MetaArray example implementation

In DahnJ/metaarrays, I have provided an example implementation of constructing metaarrays from Icechunk's chunk_coordinates.

See walkthrough.ipynb for a walkthrough of the API.

Integration with VirtualiZarr

The following is a discussion of features of VirtualiZarr that would be needed to support metaarray-like functionality.

Read Icechunk manifests

VirtualiZarr needs to be able to read existing icechunk manifests. The issue earth-mover/icechunk#104 tracks this.

There's also a question around performance of reading all required information for ManifestArray, especially as compared to simply reading the initialized indexes through chunk_coordinates.

Subsetting in the label space

There is discussion (#51) and an implementation in #499
of being able to slice along chunk boundaries.
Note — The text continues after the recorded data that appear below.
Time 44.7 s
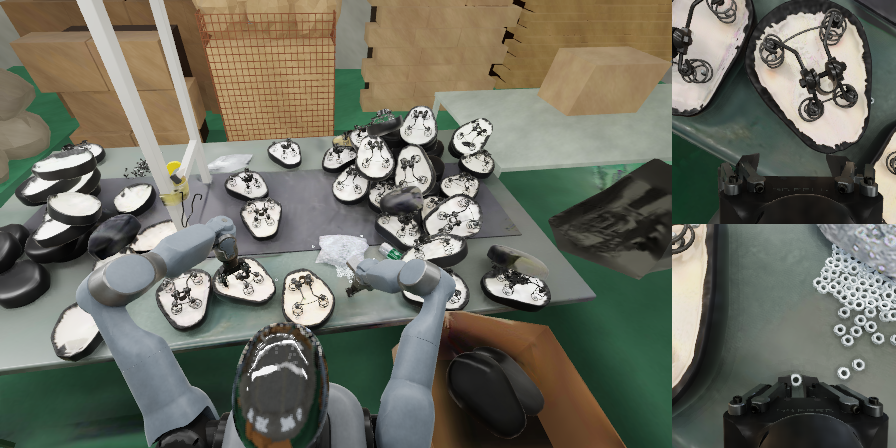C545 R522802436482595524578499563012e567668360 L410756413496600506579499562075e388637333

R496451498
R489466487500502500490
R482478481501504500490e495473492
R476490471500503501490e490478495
I still haven't looked into this in detail. How VirtualiZarr and MetaArrays represent the indexes is arguably the greatest difference

  • VirtualiZarr indexes individual pixels in label space
  • MetaArrays index chunks in label space

It's a question of whether the limitation of slicing only along chunk boundaries can be lifted. The user should be able to simply ask for any chunks intersecting the query's area and ideally also be able to provide a polygon as a query.

Optimization: Reading a subset

In earth-mover/icechunk#401 it is argued that 100 million chunks should cover everyone's needs.

However, the number of chunks in our datasets frequently goes into billions (largest is 600B), with at most 100s of millions of initialized chunks.

This might seem excessive, but incrementally-populated arrays bring a natural push towards small chunks. This is because chunk is the smallest writable unit – otherwise we would end up with partially-initialized chunks, which would make it difficult to reason about which data has been populated.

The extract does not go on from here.